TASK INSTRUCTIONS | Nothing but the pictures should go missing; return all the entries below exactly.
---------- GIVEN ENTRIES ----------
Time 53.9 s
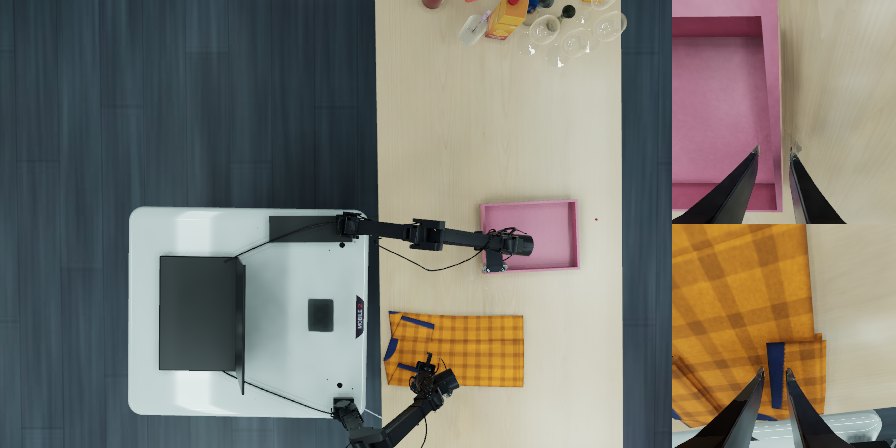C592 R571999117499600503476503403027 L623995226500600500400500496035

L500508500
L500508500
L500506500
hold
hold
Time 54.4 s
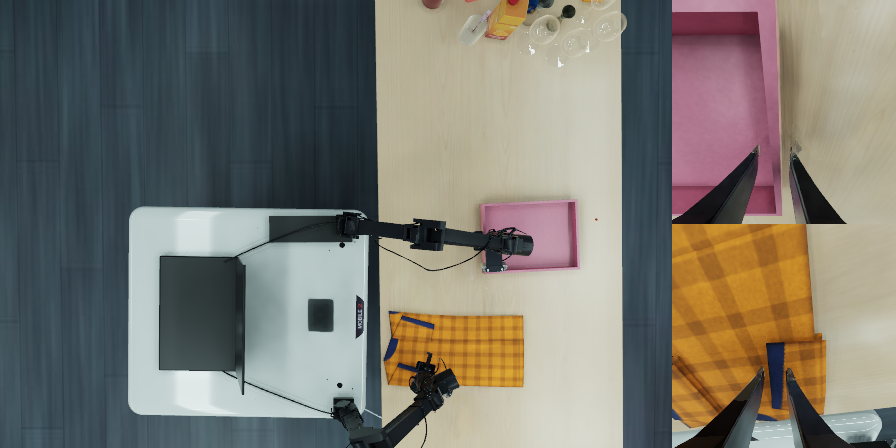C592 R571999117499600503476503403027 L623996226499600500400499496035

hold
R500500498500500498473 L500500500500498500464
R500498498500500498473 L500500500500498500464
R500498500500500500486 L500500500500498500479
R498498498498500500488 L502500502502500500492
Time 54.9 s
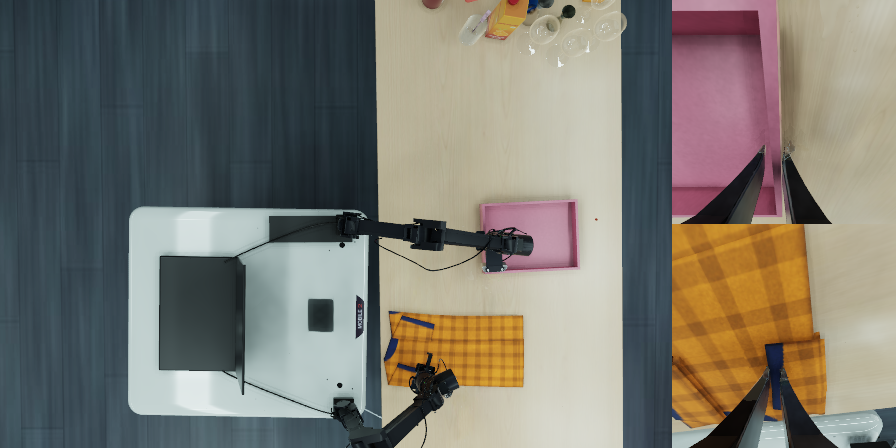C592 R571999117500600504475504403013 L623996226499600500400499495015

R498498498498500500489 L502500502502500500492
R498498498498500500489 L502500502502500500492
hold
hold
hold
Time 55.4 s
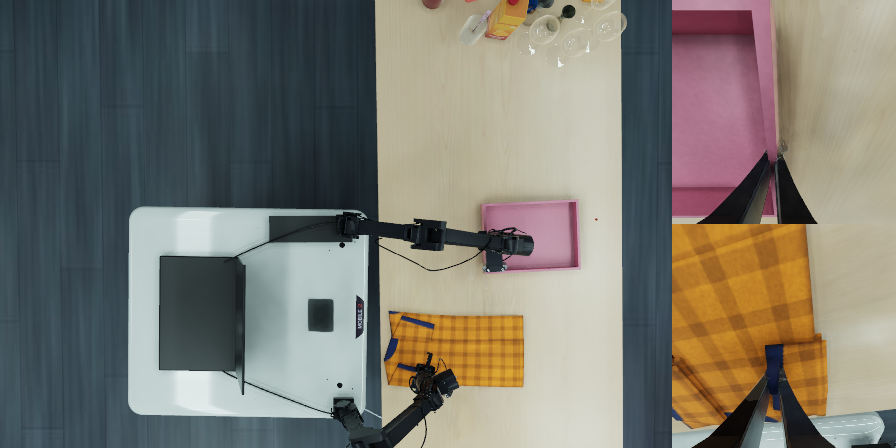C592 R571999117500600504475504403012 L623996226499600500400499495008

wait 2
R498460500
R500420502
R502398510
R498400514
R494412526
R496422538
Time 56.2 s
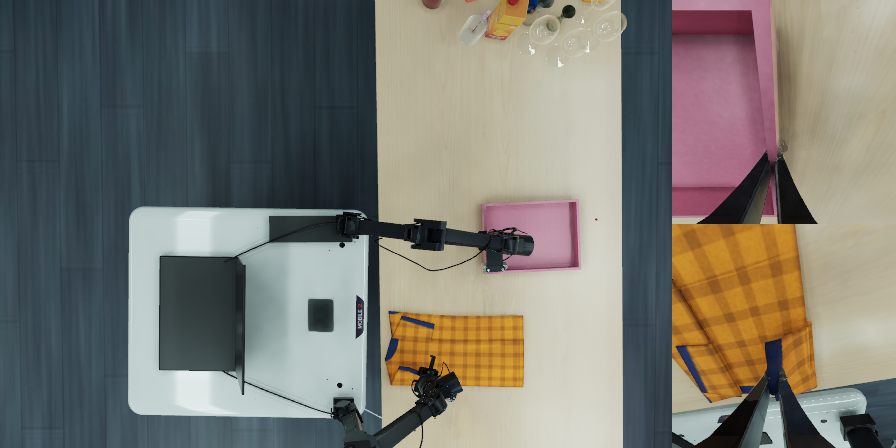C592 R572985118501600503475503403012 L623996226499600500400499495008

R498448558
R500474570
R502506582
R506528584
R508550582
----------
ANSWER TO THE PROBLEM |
Time 53.9 s
C592 R571999117499600503476503403027 L623995226500600500400500496035

L500508500
L500508500
L500506500
hold
hold
Time 54.4 s
C592 R571999117499600503476503403027 L623996226499600500400499496035

hold
R500500498500500498473 L500500500500498500464
R500498498500500498473 L500500500500498500464
R500498500500500500486 L500500500500498500479
R498498498498500500488 L502500502502500500492
Time 54.9 s
C592 R571999117500600504475504403013 L623996226499600500400499495015

R498498498498500500489 L502500502502500500492
R498498498498500500489 L502500502502500500492
hold
hold
hold
Time 55.4 s
C592 R571999117500600504475504403012 L623996226499600500400499495008

wait 2
R498460500
R500420502
R502398510
R498400514
R494412526
R496422538
Time 56.2 s
C592 R572985118501600503475503403012 L623996226499600500400499495008

R498448558
R500474570
R502506582
R506528584
R508550582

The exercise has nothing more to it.